Gas reservation is the powerful feature of Gear Protocol that enables the new approach programming and modern use cases.

Briefly, a program can send a message using gas that was reserved before instead of using gas from the currently processing message.

One of the key advantage of this feature is an ability of sending messages delayed in time automatically to any actor in the network - a user or another program as well as to itself. In fact, a program is able to execute itself unlimited number of blocks (provided that enough gas for execution is kept available).

A program developer can provide a special function in the program's code which takes some defined amount of gas from the amount available for this program and reserves it. A reservation gets a unique identifier that can be used by a program to get this reserved gas and use it later.

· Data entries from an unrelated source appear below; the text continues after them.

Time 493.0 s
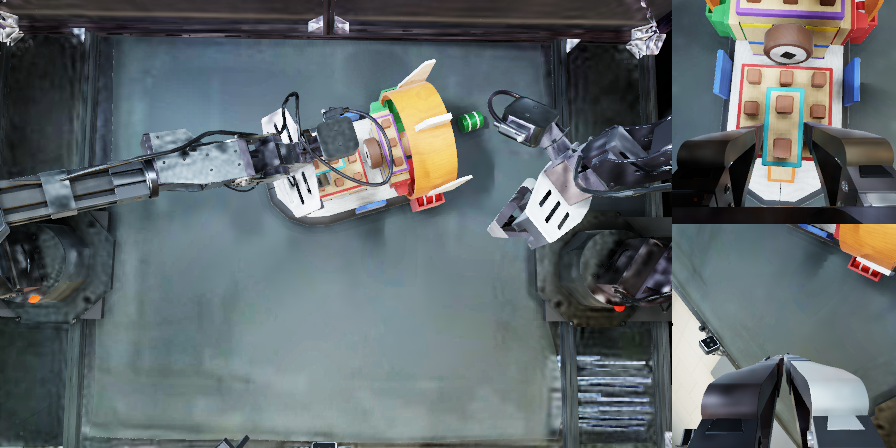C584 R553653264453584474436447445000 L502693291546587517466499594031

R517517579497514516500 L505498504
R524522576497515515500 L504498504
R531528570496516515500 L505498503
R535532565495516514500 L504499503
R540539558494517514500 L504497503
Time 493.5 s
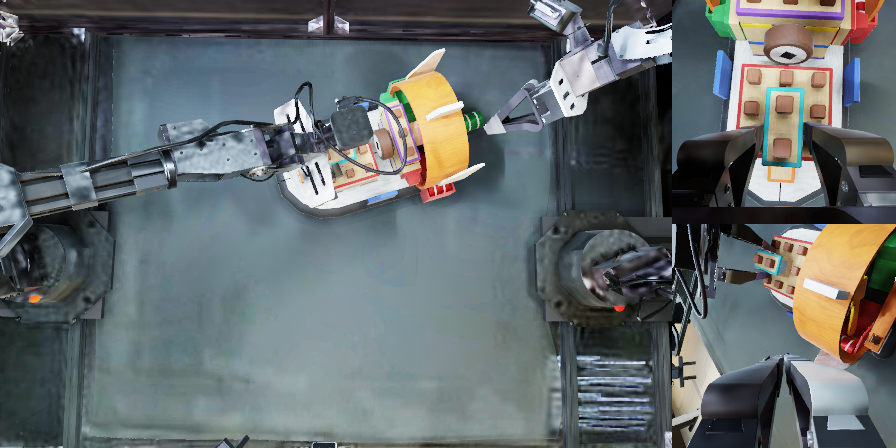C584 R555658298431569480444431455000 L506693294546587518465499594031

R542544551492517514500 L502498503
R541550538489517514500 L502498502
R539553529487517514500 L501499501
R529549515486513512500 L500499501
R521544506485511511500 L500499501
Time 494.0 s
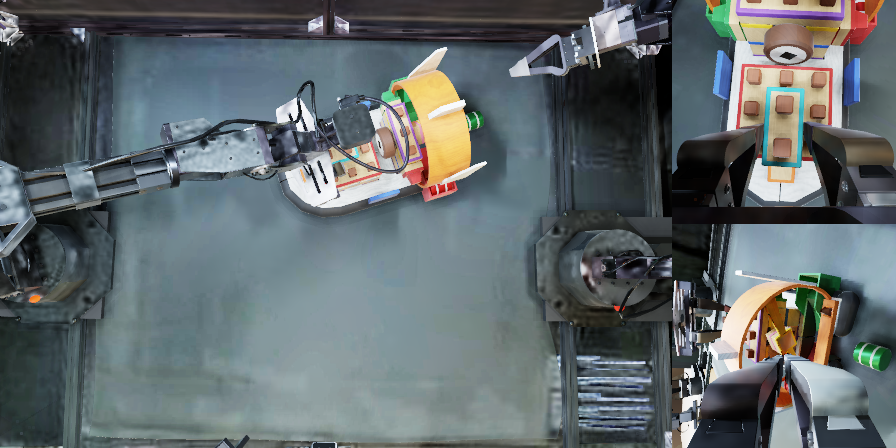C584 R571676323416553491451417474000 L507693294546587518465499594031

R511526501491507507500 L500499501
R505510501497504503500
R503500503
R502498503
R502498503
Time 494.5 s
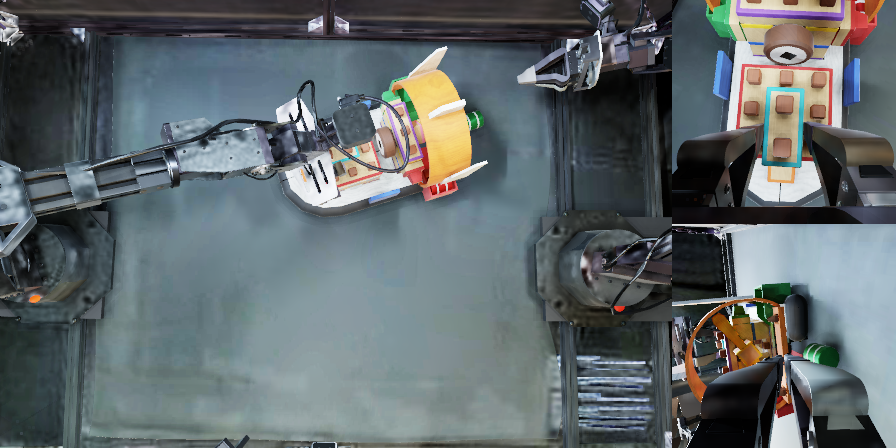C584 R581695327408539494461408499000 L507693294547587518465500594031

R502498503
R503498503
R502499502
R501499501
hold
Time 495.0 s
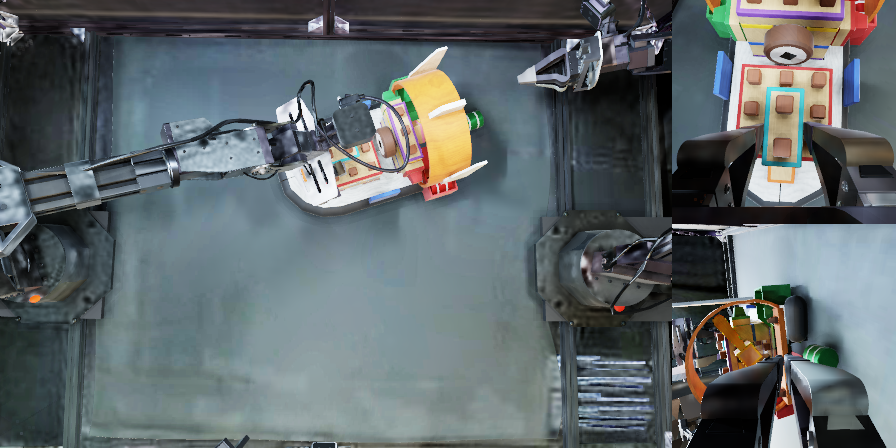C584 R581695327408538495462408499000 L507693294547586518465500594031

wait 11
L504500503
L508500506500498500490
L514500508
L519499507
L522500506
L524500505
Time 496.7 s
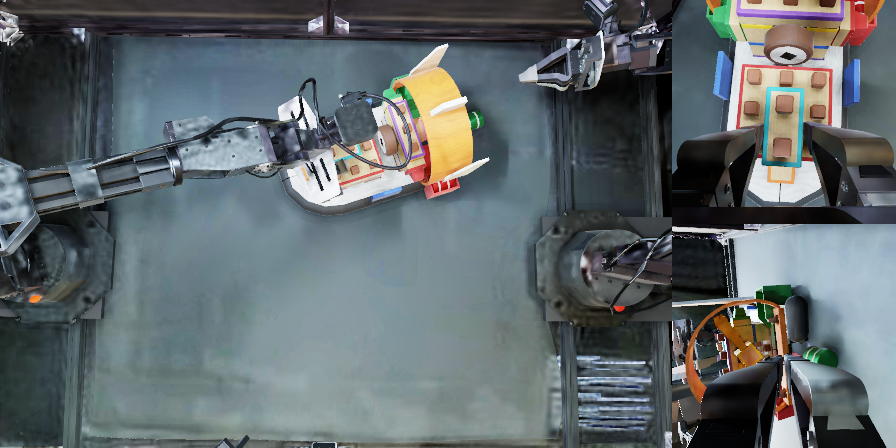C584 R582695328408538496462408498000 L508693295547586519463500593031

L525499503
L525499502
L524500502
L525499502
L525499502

To reserve the amount of gas for further usage use the ReservationId::reserve function:

let reservation_id = ReservationId::reserve(RESERVATION_AMOUNT, TIME)
.expect("Reservation across executions");

You also have to indicate the block count within which the reserve must be used. Gas reservation is not free: the reservation for one block costs some gas. The reserve function returns ReservationId, which one can use for sending a message with that gas. To send a message using the reserved gas:

msg::send_from_reservation(reservation_id, program, payload, value)
.expect("Failed to send message from reservation");

If gas is not needed within the time specified during the reservation, it can be unreserved and the gas will be returned to the user who made the reservation.

id.unreserve().expect("Unreservation across executions");

Programs can have different executions, change state and evaluate somehow, but when it is necessary, a program can send a message with this reserved gas instead of using its own gas.

For example, let's consider the game that works completely on-chain. The players are programs that compete with each other by implementing various playing strategies. Usually, in these types of games, there is a master program that starts the game and controls the move order between the players.

To start the game, someone sends a message to the program. The gas attached to this message is spent on the players' programs, which in turn spend gas on their execution. Since the game can last quite a lot of rounds, the attached gas may not be enough to complete the game. You can send a message asking the program to continue the game, or you can use the gas reservation and make a fully automatic play.

Using gas reservation the program will be able to hold the game without interruption.